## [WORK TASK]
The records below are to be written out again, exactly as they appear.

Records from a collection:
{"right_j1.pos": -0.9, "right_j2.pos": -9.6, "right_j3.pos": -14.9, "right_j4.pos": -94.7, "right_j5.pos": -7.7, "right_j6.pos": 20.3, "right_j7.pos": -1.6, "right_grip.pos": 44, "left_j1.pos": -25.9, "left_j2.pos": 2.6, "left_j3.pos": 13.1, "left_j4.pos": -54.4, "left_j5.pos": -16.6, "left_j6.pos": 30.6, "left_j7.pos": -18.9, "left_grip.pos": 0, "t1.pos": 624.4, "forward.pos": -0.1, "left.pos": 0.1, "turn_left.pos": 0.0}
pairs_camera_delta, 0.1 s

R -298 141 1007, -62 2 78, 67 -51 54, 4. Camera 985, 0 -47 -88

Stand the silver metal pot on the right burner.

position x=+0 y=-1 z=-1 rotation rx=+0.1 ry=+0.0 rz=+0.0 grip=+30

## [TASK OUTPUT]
{"right_j1.pos": -0.9, "right_j2.pos": -9.6, "right_j3.pos": -14.9, "right_j4.pos": -94.7, "right_j5.pos": -7.7, "right_j6.pos": 20.3, "right_j7.pos": -1.6, "right_grip.pos": 44, "left_j1.pos": -25.9, "left_j2.pos": 2.6, "left_j3.pos": 13.1, "left_j4.pos": -54.4, "left_j5.pos": -16.6, "left_j6.pos": 30.6, "left_j7.pos": -18.9, "left_grip.pos": 0, "t1.pos": 624.4, "forward.pos": -0.1, "left.pos": 0.1, "turn_left.pos": 0.0}
pairs_camera_delta, 0.1 s

R -298 141 1007, -62 2 78, 67 -51 54, 4. Camera 985, 0 -47 -88

Stand the silver metal pot on the right burner.

position x=+0 y=-1 z=-1 rotation rx=+0.1 ry=+0.0 rz=+0.0 grip=+30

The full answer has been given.